Russia’s manufacturing PMI puts in a marginal rise in March just above no change

Russia’s manufacturing PMI puts in a marginal rise in March just above no change
Russia's manufacturing PMI index is growing but only just / bne IntelliNews
By bne IntelliNews April 2, 2018

Russia’s manufacturing PMI put in a marginal rise in March up to 50.6 from 50.2 a month earlier and only just above the 50 no-change mark in the IHS Markit index, a composite snapshot of manufacturing actively based on a monthly survey.

While the services PMI has been doing very well in recent months, rising to 56.5 in February from 55.1 in January and lifting the overall index, manufacturing has failed to take off.

The poor manufacturing results mirror the lacklustre performance in the official industrial production results in the last quarter, which slowed noticeably, probably due to heavy cuts in defence spending, BSC Global Markets chief economist Vladimir Tikhomirov speculated in a recent interview with bne IntelliNews.

Russia has emerged from a two year economic recession and rising real incomes have lifted demand and will contribute to the 1.8% growth forecast by the Russian economics ministry, but the recovery remains fragile and partly dependent on oil price dynamics this year.

The Markit March survey data indicated a “marginal improvement in operating conditions across the Russian manufacturing sector.”

“Overall growth was slightly stronger than that seen in February but below the long-run series average. Output and new orders increased at weaker rates, with new business growth easing to the slowest in the current 20-month sequence of expansion. Inflationary pressure meanwhile remained muted in the context of the series history. Business confidence dipped to a three-month low, but was strongly positive overall,” Markit said in a statement.

The March result was the second weakest since June 2017, and the first quarterly average for 2018 (51.0) is the weakest since the third quarter of 2016, Markit says.

However, while the result is not spectacular, manufactures have gone back to work and output was rising steadily, even if the rate of expansion had slowed to a five-month low. Anecdotal evidence attributed the sustained increase to a continued upturn in client demand, reported the consultant.

And manufacturers are continuing to receive new orders, even if the pace of growth in new orders slowed in March.
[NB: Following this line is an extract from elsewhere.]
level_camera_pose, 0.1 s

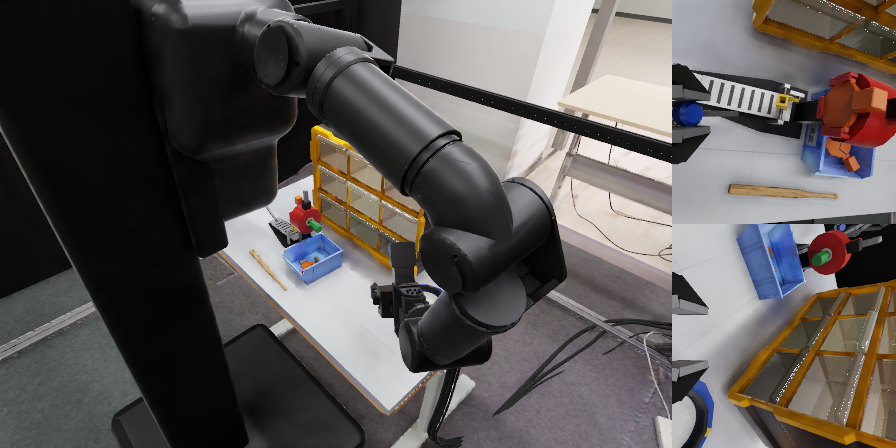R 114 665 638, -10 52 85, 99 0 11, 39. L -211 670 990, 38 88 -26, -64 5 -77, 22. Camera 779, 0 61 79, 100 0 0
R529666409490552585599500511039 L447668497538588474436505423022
“The rate of increase [in new orders] was the slowest in the current 20-month sequence of expansion. Although some panellists linked the rise to the acquisition of new clients, others raised concerns regarding signs of more fragile demand. That said, export order growth remained solid overall,” Markit said.

The slower growth means there is some spare production capacity in the system, despite backlogs in orders and falling unemployment, which remains at record lows of about 5%, although the rate of job shedding was only marginal.

Inflation is also at a record low, but companies are seeing costs increase. While the consumer price index was also at a record low of 2.2 in February, the producer price index remained at an elevated level of 5% in January and 5.7% in February, albeit down from 8.4% in the last month of last year. Increases in raw material prices are driving prices higher for producers.

“Panellists reportedly passed on higher costs to clients through a rise in charges. That said, inflationary pressures remained muted in the context of the series history, despite rates of both input price and output charge inflation accelerating,” said Markit.

Finally, expectations towards the year-ahead outlook for output dipped to a three-month low but remained strong overall, said Markit. Survey respondents linked optimism to product development and hopes of more robust client demand.

Commenting on the Russia Manufacturing PMI survey data, Sian Jones, economist at IHS Markit, said: “March survey data indicated a marginal improvement in operating conditions across the manufacturing sector. Although the overall pace of growth was faster, both output and new orders expanded at weaker rates. Moreover, average growth in the first quarter of 2018 was the slowest since the third quarter of 2016. Meanwhile, despite both input price and output charge inflation accelerating, rates of increase remained subdued in the context of the series history. Although output growth eased for the second successive month, business confidence was nonetheless strong in March. Those expecting output to rise over the next 12 months attributed their optimism to new product development and hopes of more robust client demand.”